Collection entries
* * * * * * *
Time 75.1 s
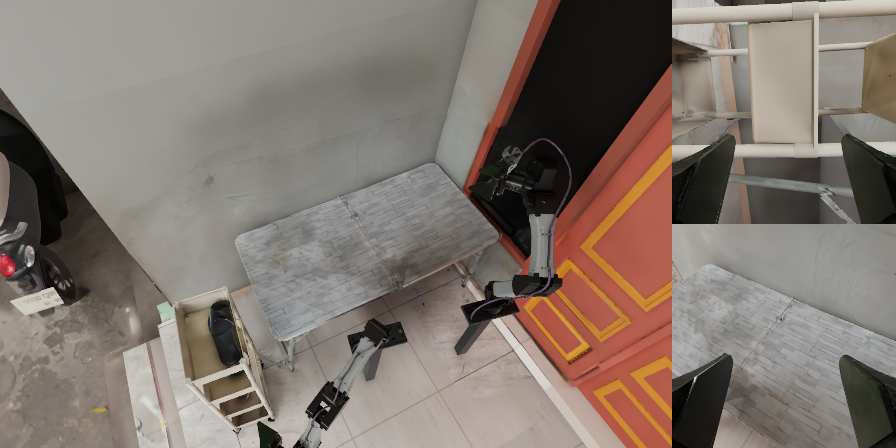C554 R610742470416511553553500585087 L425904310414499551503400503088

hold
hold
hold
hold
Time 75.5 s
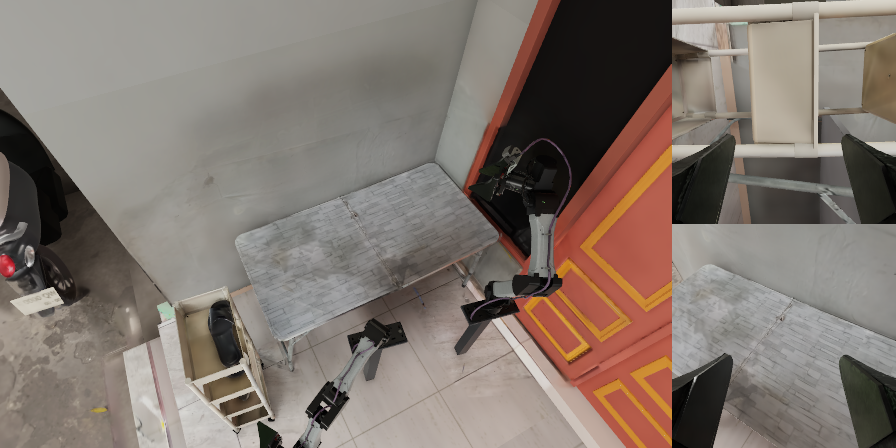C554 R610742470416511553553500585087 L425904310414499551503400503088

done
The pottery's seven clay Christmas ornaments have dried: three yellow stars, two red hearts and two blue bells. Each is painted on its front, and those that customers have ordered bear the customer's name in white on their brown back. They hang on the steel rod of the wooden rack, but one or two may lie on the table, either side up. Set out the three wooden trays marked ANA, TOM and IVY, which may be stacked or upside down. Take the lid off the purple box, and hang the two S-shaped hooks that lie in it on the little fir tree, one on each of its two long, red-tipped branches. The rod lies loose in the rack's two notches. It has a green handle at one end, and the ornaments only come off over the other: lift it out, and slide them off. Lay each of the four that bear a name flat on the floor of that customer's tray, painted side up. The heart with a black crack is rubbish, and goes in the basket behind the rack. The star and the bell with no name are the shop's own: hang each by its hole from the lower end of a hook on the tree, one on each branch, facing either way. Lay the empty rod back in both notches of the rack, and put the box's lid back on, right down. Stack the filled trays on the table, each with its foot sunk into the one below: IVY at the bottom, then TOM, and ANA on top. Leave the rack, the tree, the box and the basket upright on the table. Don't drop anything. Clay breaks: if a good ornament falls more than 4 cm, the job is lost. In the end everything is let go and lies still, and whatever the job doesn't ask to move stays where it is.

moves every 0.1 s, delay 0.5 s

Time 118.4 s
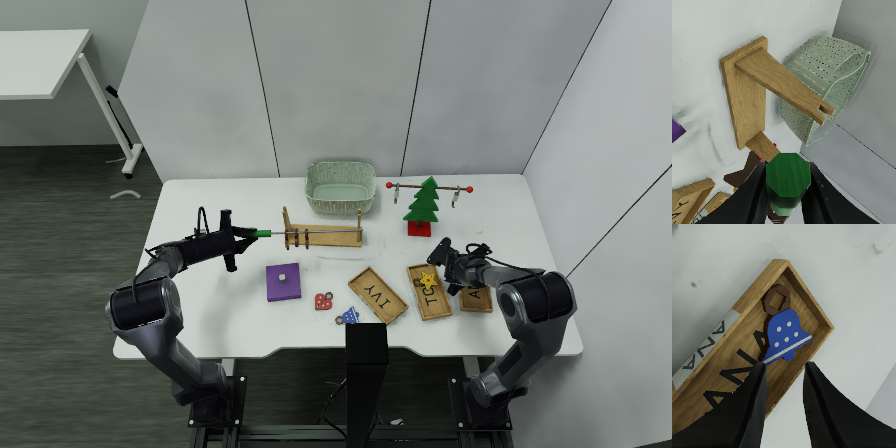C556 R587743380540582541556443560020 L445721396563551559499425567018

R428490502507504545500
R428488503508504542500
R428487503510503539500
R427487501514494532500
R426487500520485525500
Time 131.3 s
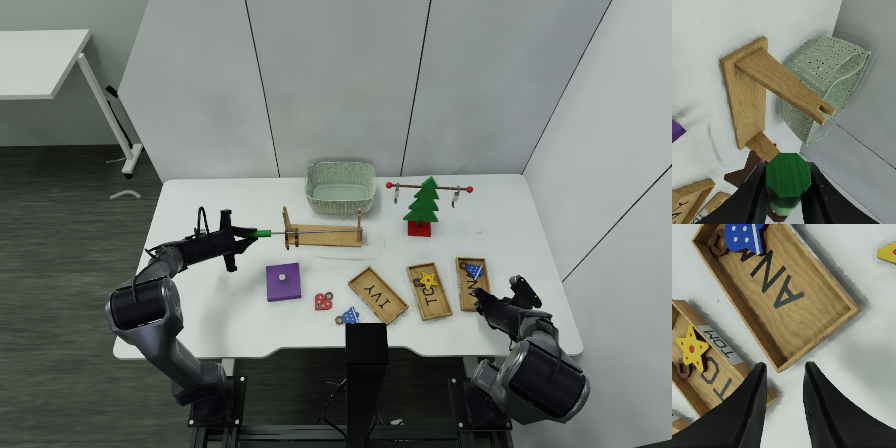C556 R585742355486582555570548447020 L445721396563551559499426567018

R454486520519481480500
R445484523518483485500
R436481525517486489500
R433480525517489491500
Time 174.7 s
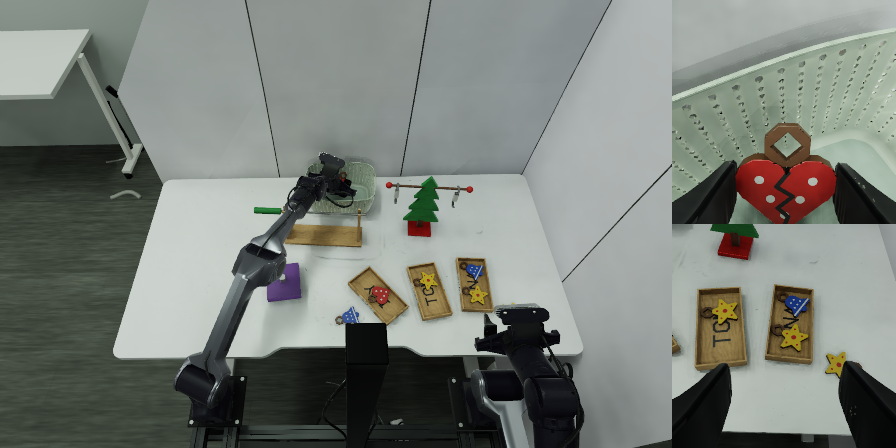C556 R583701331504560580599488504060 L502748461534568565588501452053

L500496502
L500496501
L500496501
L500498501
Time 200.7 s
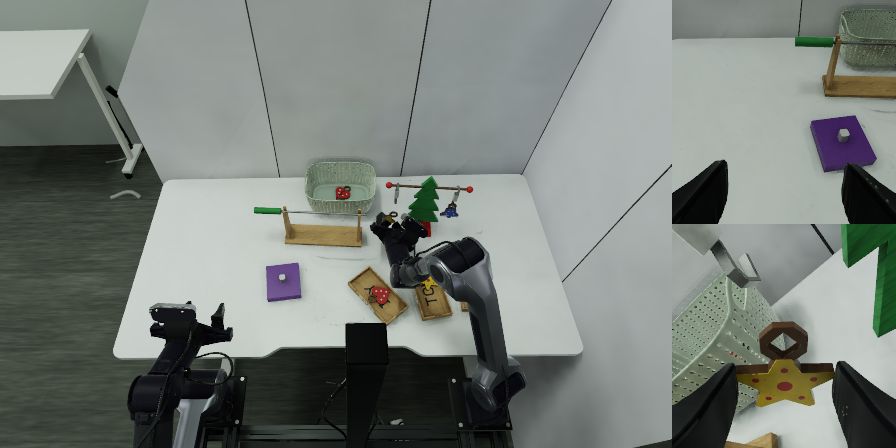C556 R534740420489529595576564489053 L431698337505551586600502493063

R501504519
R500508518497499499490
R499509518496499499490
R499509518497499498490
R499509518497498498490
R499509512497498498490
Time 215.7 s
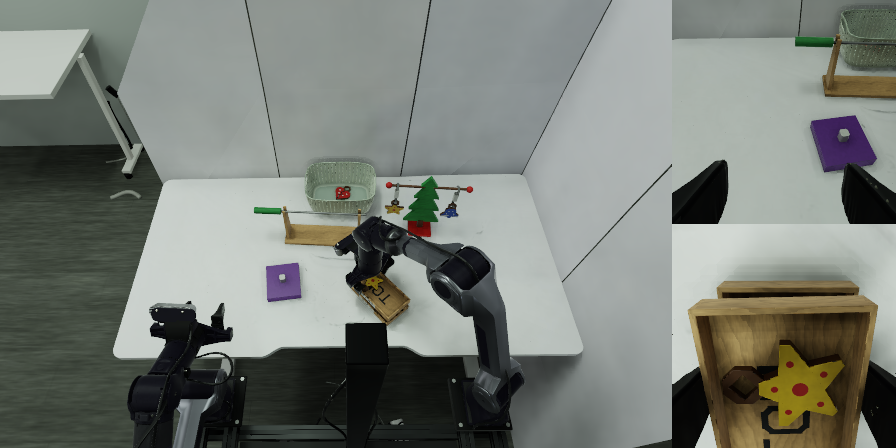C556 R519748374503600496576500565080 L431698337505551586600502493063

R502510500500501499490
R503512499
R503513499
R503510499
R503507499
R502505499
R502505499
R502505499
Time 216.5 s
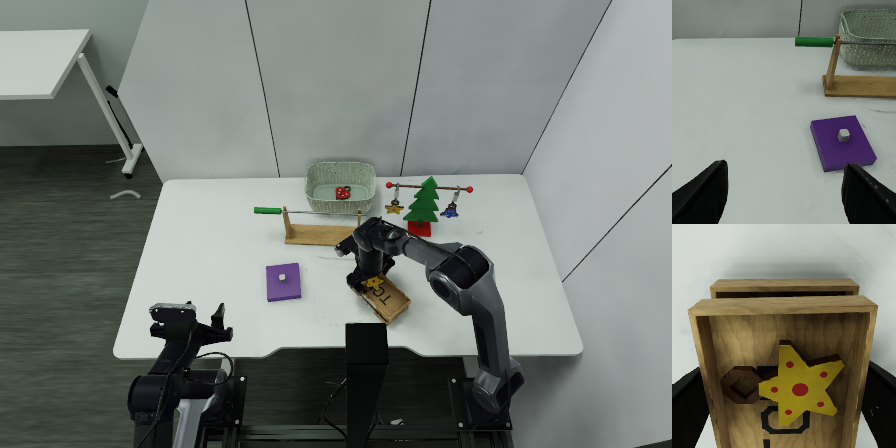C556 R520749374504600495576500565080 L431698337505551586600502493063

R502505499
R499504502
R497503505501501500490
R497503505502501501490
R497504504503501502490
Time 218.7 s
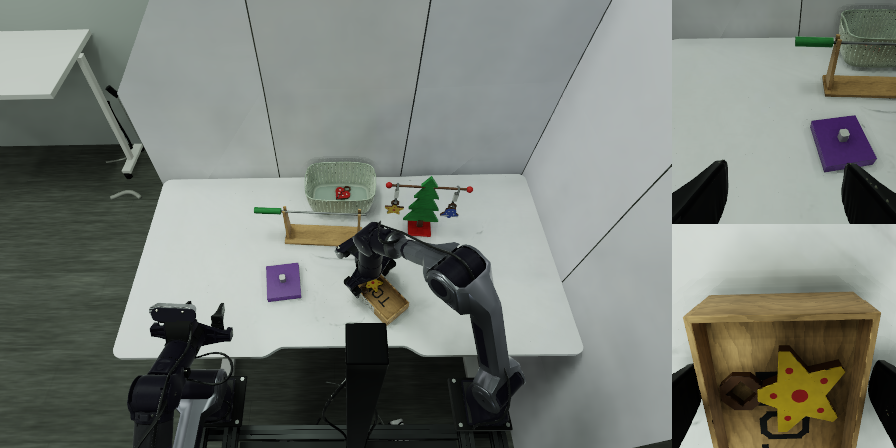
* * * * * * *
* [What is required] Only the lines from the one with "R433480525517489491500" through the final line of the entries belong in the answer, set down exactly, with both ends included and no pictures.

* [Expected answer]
R433480525517489491500
Time 174.7 s
C556 R583701331504560580599488504060 L502748461534568565588501452053

L500496502
L500496501
L500496501
L500498501
Time 200.7 s
C556 R534740420489529595576564489053 L431698337505551586600502493063

R501504519
R500508518497499499490
R499509518496499499490
R499509518497499498490
R499509518497498498490
R499509512497498498490
Time 215.7 s
C556 R519748374503600496576500565080 L431698337505551586600502493063

R502510500500501499490
R503512499
R503513499
R503510499
R503507499
R502505499
R502505499
R502505499
Time 216.5 s
C556 R520749374504600495576500565080 L431698337505551586600502493063

R502505499
R499504502
R497503505501501500490
R497503505502501501490
R497504504503501502490
Time 218.7 s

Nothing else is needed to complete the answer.